Grâce à un procédé technique permettant à Picasso de peindre et de dessiner à travers sa toile, Clouzot nous montre littéralement l’envers de la création et la progression de l’œuvre en direct, sans que rien ne vienne s’interposer entre la caméra et le tableau en gestation. La première partie du film repose donc sur un dialogue artistique entre deux créateurs obsessionnels, l’un, caché derrière sa toile, peignant furieusement œuvre sur œuvre et l’autre, réfugié dans le hors-champ de sa caméra, n’intervenant que pour donner quelques consignes de tournage. Puis, dans une seconde partie, Clouzot se place, de manière plus attendue, derrière Picasso peignant, découvrant ainsi son dos nu, recroquevillé tout autant qu’imposant, et son bras traçant des traits d’un mouvement sûr, quasi mécanique.

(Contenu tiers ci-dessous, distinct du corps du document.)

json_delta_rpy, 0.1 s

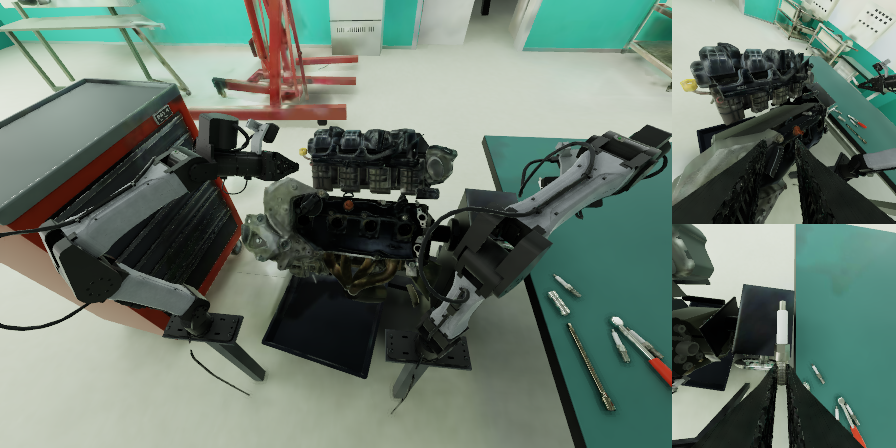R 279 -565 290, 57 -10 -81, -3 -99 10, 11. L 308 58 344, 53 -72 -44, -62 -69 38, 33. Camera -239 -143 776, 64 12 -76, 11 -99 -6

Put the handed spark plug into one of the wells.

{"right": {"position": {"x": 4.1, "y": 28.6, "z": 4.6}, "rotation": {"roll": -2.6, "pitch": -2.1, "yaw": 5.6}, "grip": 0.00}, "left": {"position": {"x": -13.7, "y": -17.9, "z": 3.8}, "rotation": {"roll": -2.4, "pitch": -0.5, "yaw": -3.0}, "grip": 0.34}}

Dépouillé de toute considération didactique, narrative ou explicative, « Le Mystère Picasso » ne se veut en aucun cas être un documentaire sur le peintre espagnol, et encore moins sur son art. Il s’agit bien là d’une rencontre explosive à la croisée des gestes où chacun détient une mainmise absolue sur son support – toile et pellicule donc – mais quasiment aucune sur l’œuvre finale, qui serait en quelques sortes le point de contact imaginaire entre les deux supports. Il suffit de voir Picasso créer, détruire, arracher puis recommencer en abandonnant au passage des centaines d’hypothétiques tableaux dont on rêverait de pouvoir contempler la version finale, pour saisir l’étendue de sa liberté irrévérencieuse. Seulement, de l’autre côté de la toile-caméra, Clouzot affirme lui aussi son caractère et sa liberté, par exemple lorsqu’il ordonne au peintre de finir sa toile en 10 secondes, temps qu’il lui reste en pellicule, ou quand il annonce au spectateur abasourdi que l’œuvre qui vient de se faire sous ses yeux en une dizaine de minutes a pris en réalité – pouvoir de la mise en scène – plus de cinq heures de travail à Picasso.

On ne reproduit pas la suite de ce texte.